The drug works by delivering 150 billion viral vector particles containing a correct copy of the RP65 gene to retinal cells, restoring the patient’s ability to make the missing enzyme.
Everything about Luxturna is ground-breaking, including the clinical development process that has brought the drug to the cusp of approval.
The phase 3 trial that forms the basis of Luxturna’s FDA filing tests improvement in overall vision – with those taking part being asked to navigate an obstacle course in increasingly dark conditions.
Corona said she had to go around the course about a dozen times to accurately assess her baseline level of vision.
First of many?
While the science is fascinating, the hope is that many other people will be able to benefit from this and other similar treatments.
Dr Stephen Rose, chief research officer at the Foundation Fighting Blindness, said: “This is the first of what we believe will be many. It is a very important step forward; it gives real hope to individuals with other gene-directed inherited retinal diseases.”
Dr Stephen Rose
He reported that there are around 18 therapies in development for other inherited forms of blindness.
Florida’s Applied Genetic Technologies and UK-based Nightstar Therapeutics are among the companies developing potential gene therapies that could restore sight.
Rose said the committee’s decision, and potential approval of Luxturna, could be a catalyst for development of similar treatments.
“It gives assurance to biotech and pharma that this is a viable area to work in. It is a very significant milestone in the development of treatments,” he told pharmaphorum.
The interest in gene therapies is not just limited to ophthalmology – according to the Alliance for Regenerative Medicine there are more than 70 regenerative medicine and advanced therapy products in late-stage development and hundreds more further down the pipeline.
But these therapies don’t come cheap. Two gene therapies have already been approved in the EU, but with jaw-dropping prices.
uniQure’s Glybera proved a commercial flop with its €1 million-per-patient cost, after approval in 2012 for a small subset of patients with rare familial lipoprotein lipase deficiency.
After reportedly treating only one patient, the company withdrew the therapy from the market last year.
Also last year GlaxoSmithKline’s Strimvelis was approved in Europe for severe immunodeficiency stemming from a lack of adenosine deaminase (ADA-SCID).
Priced at €594,000, the one-time treatment does have a money-back guarantee but, nevertheless, the price is likely to pose problems for cash-strapped healthcare systems and is currently under review by cost-effectiveness body NICE.
It’s a particularly vexed issue in the US where patients could be expected to fund part or all of any drug therapy, depending on their insurance company.
There’s already speculation that Spark will ask for around $1 million per injection of Luxturna – a price tag that would place a hefty burden on patients and the healthcare system.
While Dr Rose would not comment on the pricing issue, Corona is already concerned that patients may be denied the therapy because of its high cost.
Insurance companies could be put off by the fact that Luxturna does not fully cure the condition, despite its high cost.

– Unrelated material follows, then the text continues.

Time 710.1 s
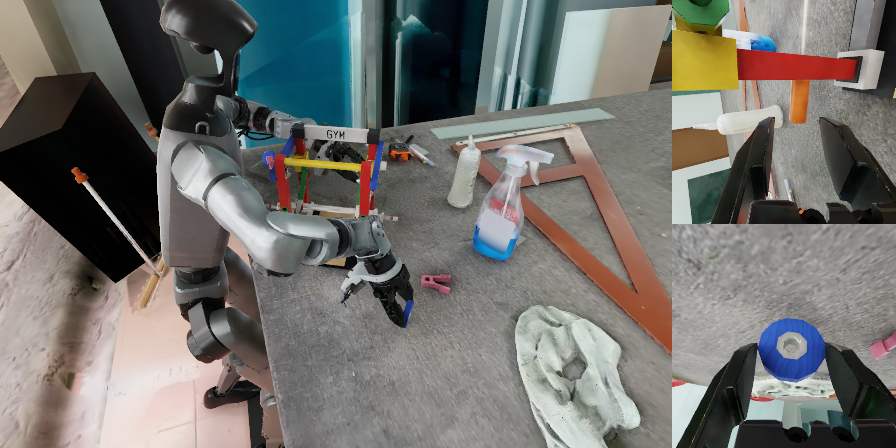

“I know how insurance companies are, they don’t want to pay,” says Corona, who acknowledges that she has been lucky to get the treatment free of charge through taking part in the trial. But she argues that every eligible person should have the opportunity to receive the therapy.
“I don’t care that I can’t see 100%. I would give anything to have what I have now compared with what I had before – it is a million times better.”